I first encountered Xenakis' music rummaging through my teacher's CD collection. The liner notes described his works using words such as "mathematical," "calculus," and "scientific," which I found a bit off-putting. At the time, I had inherited my teacher's skepticism of the application of math to composition, even though I enjoyed math (especially calculus) often to the chagrin of my peers. The sounds I heard couldn't have been more contrary to my expectations. I would have described them as being brutal, primitive, and alien. I didn't quite know how to process what I was hearing at the time; I didn't know whether I liked it, hated it, or what.

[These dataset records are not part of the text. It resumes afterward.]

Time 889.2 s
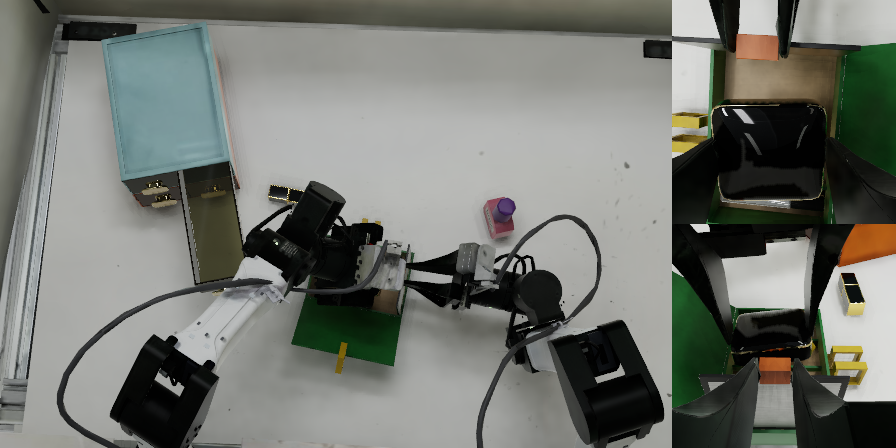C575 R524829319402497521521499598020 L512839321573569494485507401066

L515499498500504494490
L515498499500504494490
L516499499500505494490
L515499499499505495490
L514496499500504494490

I rediscovered Xenakis in college when reading Formalized Music, his treatise on composition. The book completely changed my approach to writing music. Influenced by the Ancient Greeks, he believed that music should be treated as a science as well as an art. For example, he demonstrated the application of stochastic processes (previously used to model chaotic systems such as the behavior of gas molecules) to "clouds" of string pizzicati or the density of woodwind attacks. These techniques very exciting to me as a composer; there existed an entire world of potential mathematical processes that seemed much more interesting than say, twelve-tone rows.

However, at the same time, I was listening to many recordings of Xenakis' music, and the paradox of process versus aesthetic became apparent again. This was not heady-sounding music at all, but rather visceral, primal, corporeal. The process of composition was not obvious on the surface of the music. Instead, one might imagine the wailings of a mourning woman, the thunder of a summer storm, or even sexual or religious ecstasy.

Perhaps no composition better embodies this contradiction than Tetras. Written relatively late in his career, Tetras is a work of starkly contrasting textures. The piece opens with a virtuosic glissando violin solo followed by the viola in double stops and then the whole quartet in quiet echo of the solos. From there the piece moves through a handful of sections, often with little or no transition in between. The feeling I get from this work is that Xenakis had already liberated string sounds from traditional roles and was then completely free to create in the wake of this revolution. It is a work of uncompromising vision, savage brutality, and startling beauty. - Kevin McFarland

Iannis Xenakis was born in Romania, but studied architecture in Greece, where he also participated in the Greek resistance during World War II. He worked for the French architect Le Corbusier, notably collaborating with Edgar Varèse on the Phillips Pavilion at the 1958 Brussels World Fair. He is well known for contributions regarding applications of cutting-edge mathematical theories to acoustic and electronic music composition, as well as an aesthetic that is influenced by his Grecian roots. He lived out the remainder of his life in France as a political exile and founded the Xenakis Institute in Paris. He died tragically of Alzheimer's disease in 2001.